Flux-based hierarchical organization of Escherichia coli's metabolic network

Author summary Metabolism results from the activity of thousands of biochemical reactions, which create, transform and recycle all chemicals, i.e., metabolites, required by life. Metabolic reactions depend on enzymes-proteins acting as biological catalyzers-to proceed, which effectively links metabolism to other layers in the organization of cellular physiology, such as transcription and translation. These reactions do not operate in isolation but interact in a metabolic network due to the metabolites they share. The joint action of the reactions imposes constraints on the reaction fluxes denoting rates of conversion between metabolites. Here, we identify one such constraint imposed by the metabolic network of E. coli, which we call the flux order relation. Specifically, we identify pairs of reactions in which one reaction always carries a higher flux than the other at steady state.

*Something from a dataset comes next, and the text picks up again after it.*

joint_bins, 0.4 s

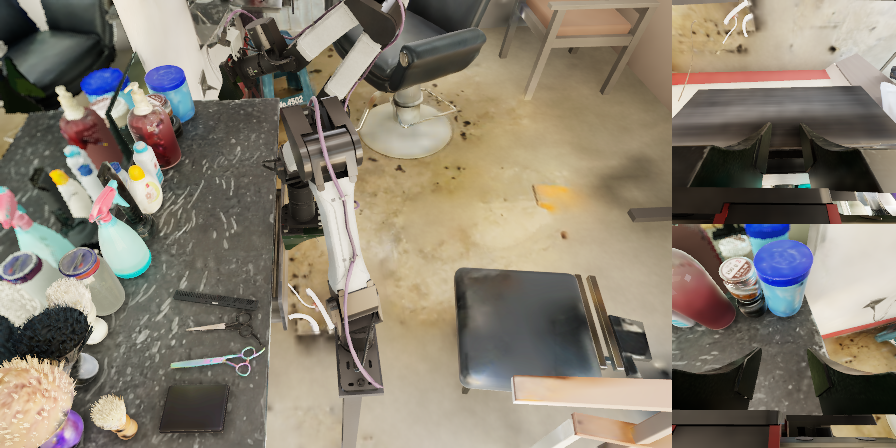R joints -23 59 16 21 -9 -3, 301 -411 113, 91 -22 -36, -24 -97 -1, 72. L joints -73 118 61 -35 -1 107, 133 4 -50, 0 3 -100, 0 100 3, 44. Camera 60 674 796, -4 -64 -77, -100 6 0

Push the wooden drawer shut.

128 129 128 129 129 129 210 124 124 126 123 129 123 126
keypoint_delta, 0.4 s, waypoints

Hence, the flux order relation creates a hierarchical organization of metabolism. We show that the flux order relation is reflected in experimental data sets of fluxes, gene expression, protein levels, and enzyme catalytic constants. Our results point at resource partitioning and a fine-tuning of enzyme levels in E. coli to respect the flux order relation. Biological networks across scales exhibit hierarchical organization that may constrain network function. Yet, understanding how these hierarchies arise due to the operational constraint of the networks and whether they impose limits to molecular phenotypes remains elusive. Here we show that metabolic networks include a hierarchy of reactions based on a natural flux ordering that holds for every steady state. We find that the hierarchy of reactions is reflected in experimental measurements of transcript, protein and flux levels of Escherichia coli under various growth conditions as well as in the catalytic rate constants of the corresponding enzymes. Our findings point at resource partitioning and a fine-tuning of enzyme levels in E. coli to respect the constraints imposed by the network structure at steady state. Since reactions in upper layers of the hierarchy impose an upper bound on the flux of the reactions downstream, the hierarchical organization of metabolism due to the flux ordering has direct applications in metabolic engineering.